The young man with the frightened face, meanwhile, has made himself a more solid place at Norman’s side but no longer in his shadow. Now an individual in his own right, he is more than just a secretary, something halfway between an associate and an adopted son, consolidating his place with the Axelrods without giving up on one day seducing Ethel at last, although he is losing faith in that prospect.
Two other small developments have changed things for Angus. The emoluments he receives from Norman have permitted him, by dint of savings, first to acquire on credit and secondhand a lovely streamlined Duesenberg convertible with a straight eight-cylinder engine, a sleek torpedo with green flanks and a blue top, its large brown fenders protecting spotless tires with bright yellow rims and spokes. No car is more chic or more costly, and Angus has gone heavily into debt for this one, which is too big for him. Although you could never see this in his eyes, more frightened than ever by the expense, Angus is very pleased with it. As soon as he can, hoping to take Ethel on her errands, he puts the Duesenberg at her disposal. She turns down his offers most of the time, however, and now that Prohibition is a thing of the recent past, the second small development is that Angus tries to drown his sorrows over this impasse by drinking, it must be said, immoderately. Thus the glare he turns on Gregor is still as hostile as ever but pretty glazed and, given his perpetually frightened expression, not all that noticeable either.
As for the looks Gregor gives his pigeon, they’re increasingly worried. Her health still seems precarious, so he attempts to get her back in shape by varying her diet or taking her for walks along the Hudson and on the beaches of Long Island, to build up her strength with sea air, or, trying out his old theories, with light electric shocks he administers with an ancient dynamo. One fine morning, he even sends her on a vacation, entrusting her to his errand boy—whose parents live in the country—with an absolutely endless list of dos and don’ts. Naturally he hates to part with her, but he’ll try anything to restore her health, which a week of fresh air can only improve. Gregor finds himself dreadfully alone by the end of that morning and spends a long dreary afternoon holed up in his room without managing to work—an increasingly frequent problem—or even read the papers, which he leafs through distractedly. He’s preparing to dine alone in his room a little earlier than usual when a clattering noise at the window makes him turn and she’s there, pecking weakly at the glass, exhausted from flying home on her own. And Gregor’s heart, when he lets her in, is pounding.

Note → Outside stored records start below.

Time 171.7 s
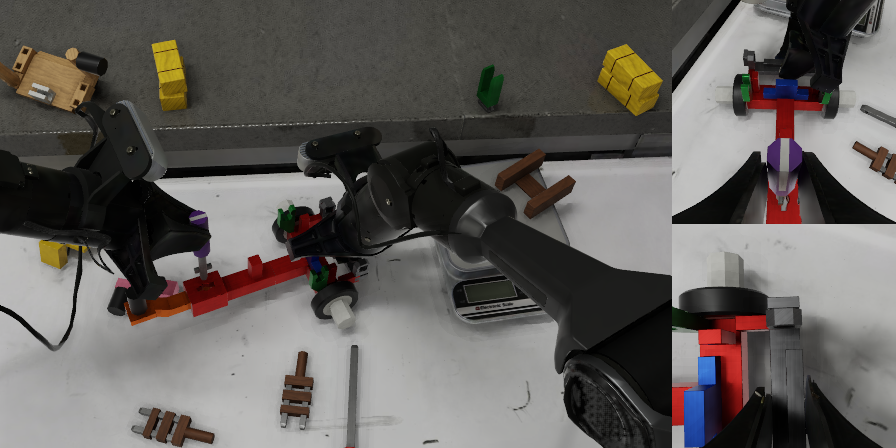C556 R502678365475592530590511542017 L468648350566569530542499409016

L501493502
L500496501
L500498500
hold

In the days that follow, nothing seems to go well, though. Indifferent at times to her food, the bird displays an extreme lassitude and there are moments when she seems dazed, moments soon marked by light coughing that grows hoarser, spasmodic, alarming, and coupled with fevers. In spite of his skill, Gregor must urgently summon a veterinarian. After long auscultations and palpations, a retinal exam, a blood pressure reading, and three taps of the reflex hammer, the doctor looks up at Gregor with doom in his eye. By way of a diagnosis, he slowly shakes his head. Like Madame de Beaumont, author of Beauty and the Beast, and the Lady of the Camellias, the Goncourt brothers’ heroine Germinie Lacerteux, Fantine, Claudia, Francine alias Mimi, and other classic heroines, alas—there is no doubt: the pigeon displays all the symptoms of tuberculosis, and that illness, in those days, was still a sentence of death.